Swimming with teddy bears and sharks: Changes to a tenure, promotion, and merit award system within resistant institutional structures and interests.
DOI:
https://doi.org/10.29173/ijll21Keywords:
tenure and promotion, merit, policy analysis, equity and inclusion, autonomy , metricsAbstract
In 2017 the Faculty of Education (FoE) at Simon Fraser University engaged in a research-based review of its Faculty Tenure and Promotion (FTP) guidelines in an effort to better understand the scope of scholarship, teaching, and service within the faculty; to provide recommendations for how the quality of scholarship, teaching, and service might best be evaluated; and to better define the evidence that faculty members might provide the Faculty Tenure and Promotion Committee (FTPC) for assessing each of these components of academic work. This paper offers an account of the changes made—which were specific to our faculty but involved elements common in other faculties and at other universities—and the various personal and institutional constraints at play throughout the process. We highlight three different scales at which we worked that relate to issues of equity and inclusion, personal autonomy and self-motivation, and the fantasy of the objectivity of numbers. Since we have come to see the institution as the resistant milieu and therefore our work as challenging institutional structures and norms, we frame our process in terms of multiple acts of refusal. We show how these acts relate to an integrated model of policy analysis and explore our continuing efforts to implement these changes to advance principles of equity, inclusion, and diversity in our faculty and in our work. While the story is told by the four authors of this paper, we are representing the important work done by a broader team of seven who engaged in this work.[1]
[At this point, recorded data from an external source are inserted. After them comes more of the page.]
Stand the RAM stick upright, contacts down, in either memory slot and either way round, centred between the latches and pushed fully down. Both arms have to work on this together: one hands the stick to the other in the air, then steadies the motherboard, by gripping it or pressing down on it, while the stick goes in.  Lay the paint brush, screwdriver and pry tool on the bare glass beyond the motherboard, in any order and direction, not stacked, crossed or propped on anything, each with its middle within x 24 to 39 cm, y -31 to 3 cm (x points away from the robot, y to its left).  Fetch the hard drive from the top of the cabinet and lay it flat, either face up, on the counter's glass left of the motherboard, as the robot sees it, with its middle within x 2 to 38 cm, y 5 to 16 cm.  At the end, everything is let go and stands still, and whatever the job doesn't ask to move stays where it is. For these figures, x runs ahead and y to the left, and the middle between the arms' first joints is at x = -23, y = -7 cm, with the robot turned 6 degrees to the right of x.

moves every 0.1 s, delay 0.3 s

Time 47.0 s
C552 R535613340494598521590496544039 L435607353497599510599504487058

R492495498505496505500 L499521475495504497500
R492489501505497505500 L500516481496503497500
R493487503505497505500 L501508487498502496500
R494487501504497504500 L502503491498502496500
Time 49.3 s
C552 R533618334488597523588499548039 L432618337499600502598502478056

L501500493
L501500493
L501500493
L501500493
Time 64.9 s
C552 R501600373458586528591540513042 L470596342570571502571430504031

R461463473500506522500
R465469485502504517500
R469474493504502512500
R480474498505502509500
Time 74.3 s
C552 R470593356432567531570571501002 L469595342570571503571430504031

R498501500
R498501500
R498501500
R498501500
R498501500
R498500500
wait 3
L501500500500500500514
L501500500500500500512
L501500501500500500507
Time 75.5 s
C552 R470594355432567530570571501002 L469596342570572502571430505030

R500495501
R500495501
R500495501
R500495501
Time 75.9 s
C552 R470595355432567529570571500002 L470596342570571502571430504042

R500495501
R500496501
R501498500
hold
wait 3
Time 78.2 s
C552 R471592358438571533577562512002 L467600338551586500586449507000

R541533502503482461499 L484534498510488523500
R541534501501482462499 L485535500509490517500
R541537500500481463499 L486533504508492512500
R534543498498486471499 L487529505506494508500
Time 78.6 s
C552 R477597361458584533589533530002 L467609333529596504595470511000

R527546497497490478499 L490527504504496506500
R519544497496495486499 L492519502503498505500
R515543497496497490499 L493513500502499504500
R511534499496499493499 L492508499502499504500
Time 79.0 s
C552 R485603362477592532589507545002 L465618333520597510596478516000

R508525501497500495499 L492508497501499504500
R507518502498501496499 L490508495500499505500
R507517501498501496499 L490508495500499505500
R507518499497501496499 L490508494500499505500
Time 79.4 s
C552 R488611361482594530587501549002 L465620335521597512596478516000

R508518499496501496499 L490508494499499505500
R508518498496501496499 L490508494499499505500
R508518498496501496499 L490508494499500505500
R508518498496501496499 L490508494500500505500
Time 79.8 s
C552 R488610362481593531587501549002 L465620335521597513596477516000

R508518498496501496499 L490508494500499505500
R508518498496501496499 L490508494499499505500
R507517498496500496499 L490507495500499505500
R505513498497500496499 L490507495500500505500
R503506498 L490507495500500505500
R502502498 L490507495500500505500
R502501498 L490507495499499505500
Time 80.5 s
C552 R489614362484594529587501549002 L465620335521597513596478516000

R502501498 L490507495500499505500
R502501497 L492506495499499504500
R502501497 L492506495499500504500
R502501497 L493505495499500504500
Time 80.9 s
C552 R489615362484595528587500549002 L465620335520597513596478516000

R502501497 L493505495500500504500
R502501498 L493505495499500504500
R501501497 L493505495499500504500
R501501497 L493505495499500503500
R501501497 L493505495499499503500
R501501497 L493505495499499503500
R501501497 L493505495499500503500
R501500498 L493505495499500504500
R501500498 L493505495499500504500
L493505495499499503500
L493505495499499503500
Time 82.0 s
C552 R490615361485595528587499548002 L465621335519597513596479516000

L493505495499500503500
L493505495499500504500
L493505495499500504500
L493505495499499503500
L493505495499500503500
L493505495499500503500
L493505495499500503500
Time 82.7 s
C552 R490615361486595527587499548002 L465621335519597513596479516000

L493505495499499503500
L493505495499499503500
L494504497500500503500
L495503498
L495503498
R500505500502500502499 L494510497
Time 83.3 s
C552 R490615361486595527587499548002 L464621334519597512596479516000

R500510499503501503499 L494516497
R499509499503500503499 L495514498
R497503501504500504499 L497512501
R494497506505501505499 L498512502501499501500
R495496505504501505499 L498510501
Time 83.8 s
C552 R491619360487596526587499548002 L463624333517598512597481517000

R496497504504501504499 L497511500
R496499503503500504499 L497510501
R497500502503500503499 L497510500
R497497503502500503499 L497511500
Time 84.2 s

[1] While the four authors of this paper took responsibility for telling this story as we feel we lived it, the credit for the work accomplished over the course of this journey goes to all members of the committee, who have also had a chance to review and contribute to this article (listed alphabetically): Pooja Dharamshi, Lynn Fels, Huamei Han, Dan Laitsch, Michael Ling, Michelle Pidgeon, and Nathalie Sinclair.